From the finishing order
- With his 28th career win, Joey Logano is now tied with Hall of Famer Rex White and Carl Edwards for 29th on the all-time wins list. With two more wins, he will become just the 29th driver in NASCAR history to have scored 30 or more Cup wins.
- Tyler Reddick continues to be a perpetual bridesmaid, as Sunday marked the fifth time that he has finished second in his Cup career. That's frustrating, but hardly unprecedented -- back in the day, Harry Gant finished second 10 times before finally winning, and Bill Elliott was runner-up eight times before he finally broke through at Riverside. More recently, Chase Elliott finished second eight times before his first win in 2018.

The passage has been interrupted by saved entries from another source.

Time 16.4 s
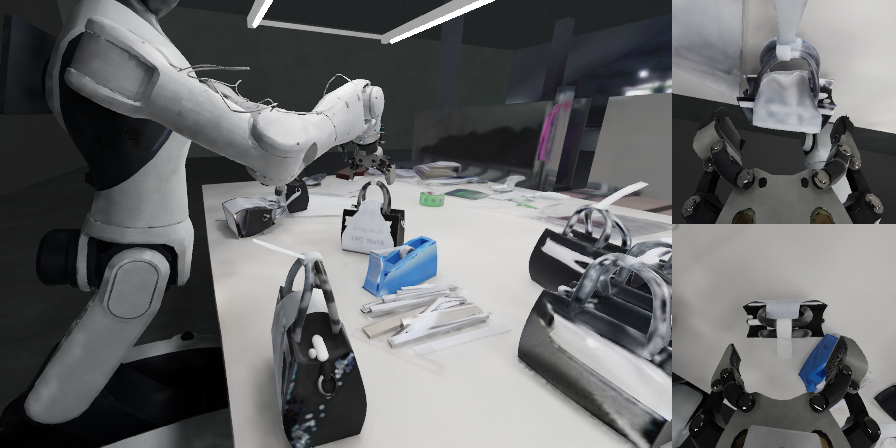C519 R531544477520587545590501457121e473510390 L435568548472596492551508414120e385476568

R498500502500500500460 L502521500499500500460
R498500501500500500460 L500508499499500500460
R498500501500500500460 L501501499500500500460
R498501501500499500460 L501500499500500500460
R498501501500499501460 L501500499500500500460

- Justin Haley made his way to the front late in the race, driving up into the top five on the final restart before finishing third. If you exclude his Daytona win in 2019 -- where Haley's crew kept him on the racetrack while the leaders pitted, successfully gambling that an imminent lightning storm would end the race -- that's by far the best finish of his Cup career.
- Chase Elliott had a strong run after crashing in practice on Saturday, taking a backup car and driving all the way through the field multiple times to finish fifth. Elliott was running a throwback paint scheme to longtime independent driver Jimmy Means, who had a best finish of seventh in a Cup career that lasted from 1976 to 1993.
- The attrition level aided several drivers who has run in mid-pack throughout the day to strong finishes. Michael McDowell (7th) scored his third top 10 in the last four races, Ricky Stenhouse Jr. (8th) scored his second top 10 in a row, and Ty Dillon (12th) got his fourth top 15 finish of the year.
- Harrison Burton was the highest-finishing rookie in 14th, besting Todd Gilliland who ran 15th. Both drivers scored their best-career finish.
- An attaboy to Cody Ware, who scored a 19th place finish driving a Mike Stefanik throwback. That's the best finish ever for Ware on a non-superspeedway.
- Kyle Larson was the first car out of the race, finishing 36th after suffering engine failure 112 laps in. After failing to finish just twice in all of his championship season a year ago, Larson now has four DNFs in 12 races.
The NASCAR Cup Series heads west to the plains of Kansas Speedway for the AdventHealth 400, next Sunday at 3 p.m. ET on FS1.